CHAPTER XXXIV.

How the Chinook Came to Wall Street

The loss of much money is commonly a subject to be managed with brevity and aversion by one who sits down with the right reverence for sheets of clean paper. To bewail is painful. To affect lightness, on the other hand, would, in this age, savour of insincerity, if not of downright blasphemy. More than a bare recital of the wretched facts, therefore, is not seemly.

The Bines fortune disappeared much as a heavy fall of snow melts under the Chinook wind.

That phenomenon is not uninteresting. We may picture a far-reaching waste of snow, wind-furrowed until it resembles a billowy white sea frozen motionless. The wind blows half a gale and the air is full of fine ice-crystals that sting the face viciously. The sun, lying low on the southern horizon, seems a mere frozen globe, with lustrous pink crescents encircling it.

One day the wind backs and shifts. A change portends. Even the herds of half-frozen range cattle sense it by some subtle beast-knowledge. They are no longer afraid to lie down as they may have been for a week. The danger of freezing has passed. The temperature has been at fifty degrees below zero. Now, suddenly it begins to rise. The air is scarcely in motion, but occasionally it descends as out of a blast-furnace from overhead. To the southeast is a mass of dull black clouds. Their face is unbroken. But the upper edges are ragged, torn by a wind not yet felt below. Two hours later its warmth comes. In ten minutes the mercury goes up thirty-five degrees. The wind comes at a thirty-mile velocity. It increases in strength and warmth, blowing with a mighty roar.

Twelve hours afterward the snow, three feet deep on a level, has melted. There are bald, brown hills everywhere to the horizon, and the plains are flooded with water. The Chinook has come and gone. In this manner suddenly went the Bines fortune.

April 30th, Consolidated Copper closed at 91. Two days later, May 2d, the same ill-fated stock closed at 5l—a drop of forty points. Roughly the decline meant the loss of a hundred million dollars to the fifteen thousand share-holders. From every city of importance in the country came tales more or less tragic of holdings wiped out, of ruined families, of defalcations and suicides. The losses in New York City alone were said to be fifty millions. A few large holders, reputed to enjoy inside information, were said to have put their stock aside and "sold short" in the knowledge of what was coming. Such tales are always popular in the Street.

Others not less popular had to do with the reasons for the slump. Many were plausible. A deal with the Rothschilds for control of the Spanish mines had fallen through. Or, again, the slaughter was due to the Shepler group of Federal Oil operators, who were bent on forcing some one to unload a great quantity of the stock so that they might absorb it. The immediate causes were less recondite. The Consolidated Company, so far from controlling the output, was suddenly shown to control actually less than fifty per cent of it.
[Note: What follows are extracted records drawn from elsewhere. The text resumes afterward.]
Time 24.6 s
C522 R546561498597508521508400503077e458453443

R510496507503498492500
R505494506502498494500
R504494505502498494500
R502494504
Its efforts to amend or repeal the hardy old law of Supply and Demand had simply met with the indifferent success that has marked all such efforts since the first attempted corner in stone hatchets, or mastodon tusks, or whatever it may have been. In the language of one of its newspaper critics, the "Trust" had been "founded on misconception and prompted along lines of self-destruction. Its fundamental principles were the restriction of product, the increase of price, and the throttling of competition, a trinity that would wreck any combination, business, political, or social."
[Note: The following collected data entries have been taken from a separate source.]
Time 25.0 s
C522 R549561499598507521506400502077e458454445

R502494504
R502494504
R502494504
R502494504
With this generalisation we have no concern. As to the copper situation, the comment was pat. It had been suddenly disclosed, not only that no combination could be made to include the European mines, but that the Consolidated Company had an unsold surplus of 150,000,000 pounds of copper; that it was producing 20,000,000 pounds a month more than could be sold, and that it had made large secret sales abroad at from two to three cents below the market price.